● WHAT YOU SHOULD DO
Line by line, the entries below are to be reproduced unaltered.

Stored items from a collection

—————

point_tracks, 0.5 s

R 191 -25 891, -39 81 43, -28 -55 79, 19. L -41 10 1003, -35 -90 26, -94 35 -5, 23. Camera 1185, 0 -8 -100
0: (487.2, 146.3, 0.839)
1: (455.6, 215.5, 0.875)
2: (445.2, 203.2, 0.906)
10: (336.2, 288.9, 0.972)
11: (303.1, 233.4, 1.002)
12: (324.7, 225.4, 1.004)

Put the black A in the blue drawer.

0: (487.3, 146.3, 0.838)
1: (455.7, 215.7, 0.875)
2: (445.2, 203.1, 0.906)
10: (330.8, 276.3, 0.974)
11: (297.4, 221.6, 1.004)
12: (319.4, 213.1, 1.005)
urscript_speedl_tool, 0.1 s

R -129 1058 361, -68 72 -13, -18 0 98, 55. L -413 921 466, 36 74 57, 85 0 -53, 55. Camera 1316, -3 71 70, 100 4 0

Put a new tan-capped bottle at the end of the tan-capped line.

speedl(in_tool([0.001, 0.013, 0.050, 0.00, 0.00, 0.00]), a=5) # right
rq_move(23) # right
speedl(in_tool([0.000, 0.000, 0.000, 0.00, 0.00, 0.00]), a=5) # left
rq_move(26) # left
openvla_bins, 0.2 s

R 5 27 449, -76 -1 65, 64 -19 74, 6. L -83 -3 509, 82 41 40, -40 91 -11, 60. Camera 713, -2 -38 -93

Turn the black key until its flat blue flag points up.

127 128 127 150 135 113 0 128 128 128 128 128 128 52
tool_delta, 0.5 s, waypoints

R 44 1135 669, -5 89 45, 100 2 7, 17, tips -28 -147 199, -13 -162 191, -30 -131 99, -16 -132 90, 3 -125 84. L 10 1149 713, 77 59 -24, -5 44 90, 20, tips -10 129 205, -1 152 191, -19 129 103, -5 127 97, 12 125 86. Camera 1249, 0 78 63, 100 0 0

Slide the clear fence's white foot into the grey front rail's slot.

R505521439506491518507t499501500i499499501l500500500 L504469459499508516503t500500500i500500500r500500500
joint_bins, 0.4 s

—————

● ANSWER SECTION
point_tracks, 0.5 s

R 191 -25 891, -39 81 43, -28 -55 79, 19. L -41 10 1003, -35 -90 26, -94 35 -5, 23. Camera 1185, 0 -8 -100
0: (487.2, 146.3, 0.839)
1: (455.6, 215.5, 0.875)
2: (445.2, 203.2, 0.906)
10: (336.2, 288.9, 0.972)
11: (303.1, 233.4, 1.002)
12: (324.7, 225.4, 1.004)

Put the black A in the blue drawer.

0: (487.3, 146.3, 0.838)
1: (455.7, 215.7, 0.875)
2: (445.2, 203.1, 0.906)
10: (330.8, 276.3, 0.974)
11: (297.4, 221.6, 1.004)
12: (319.4, 213.1, 1.005)
urscript_speedl_tool, 0.1 s

R -129 1058 361, -68 72 -13, -18 0 98, 55. L -413 921 466, 36 74 57, 85 0 -53, 55. Camera 1316, -3 71 70, 100 4 0

Put a new tan-capped bottle at the end of the tan-capped line.

speedl(in_tool([0.001, 0.013, 0.050, 0.00, 0.00, 0.00]), a=5) # right
rq_move(23) # right
speedl(in_tool([0.000, 0.000, 0.000, 0.00, 0.00, 0.00]), a=5) # left
rq_move(26) # left
openvla_bins, 0.2 s

R 5 27 449, -76 -1 65, 64 -19 74, 6. L -83 -3 509, 82 41 40, -40 91 -11, 60. Camera 713, -2 -38 -93

Turn the black key until its flat blue flag points up.

127 128 127 150 135 113 0 128 128 128 128 128 128 52
tool_delta, 0.5 s, waypoints

R 44 1135 669, -5 89 45, 100 2 7, 17, tips -28 -147 199, -13 -162 191, -30 -131 99, -16 -132 90, 3 -125 84. L 10 1149 713, 77 59 -24, -5 44 90, 20, tips -10 129 205, -1 152 191, -19 129 103, -5 127 97, 12 125 86. Camera 1249, 0 78 63, 100 0 0

Slide the clear fence's white foot into the grey front rail's slot.

R505521439506491518507t499501500i499499501l500500500 L504469459499508516503t500500500i500500500r500500500
joint_bins, 0.4 s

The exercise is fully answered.